A few weeks ago, there was some talk on the message board in one of my leagues about moving from weekly transactions and lineups to daily. I’m firmly on Team Weekly because I prioritize sustainability.
Daily lineups require more frequent interventions from their owners. Starting pitchers get skipped or moved back a day, position players get unplanned days off due to minor maladies and relievers get days off after working three of the past four days. Attentive owners do very well in this type of league and attentiveness is a positive attribute in an owner. What do I have against attentive owners?
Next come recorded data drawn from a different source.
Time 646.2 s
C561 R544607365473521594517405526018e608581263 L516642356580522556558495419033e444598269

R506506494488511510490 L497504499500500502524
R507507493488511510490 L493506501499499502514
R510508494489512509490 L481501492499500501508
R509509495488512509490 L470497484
Nothing, of course. It’s just that sustaining the type of attentiveness required to win a competitive league with daily transactions for six months is unrealistic and sometimes nearly impossible due to family obligations, travel plans or a million other things that fall into a category of living a life. Making owners choose between living a life and fielding a competitive team is a good way to ensure a high owner-attrition rate. Having a stable group of owners might be the most critical component for a good league. Making sure that the effort required to field a competitive team over the course of the season fits within the framework of the time your fellow owners have available will pay off in the long term in the form of lower owner turnover rates.
Leagues with daily transactions frequently have continuous first-come, first-served free-agent pickups. I’m not a fan of this type of free agent pickup because it changes the game from what it should be into something it shouldn’t. Fantasy baseball should be about drafting or auctioning the best team possible, then making trades, pickups and start/bench decisions during the season depending on the conditions on the ground. When big news breaks, like a team naming a new closer, the team that gets the newly desirable player from the free-agent pool is the person who was able to switch from Twitter to their roto app the quickest or the person who acted on the push notification about the news most quickly.
This isn’t skill or strategy. Critical pickups end up being determined by which owner was working from home rather than stuck in a conference room or on vacation in Ireland. Considering that big free-agent pickups can have a huge impact on winning or losing a league, determining these pickups by who happens to be closest to their phone when they happen is kind of silly. And owners who see their shot at competing for a title scuttled by the fact that they didn’t look at their phone on date night are owners who are less likely to come back the following year.
Requiring a sustainable level of effort from owners makes them more likely to stick around. Minimizing owner turnover makes leagues more sustainable year after year. And keeping a good league together is a good thing.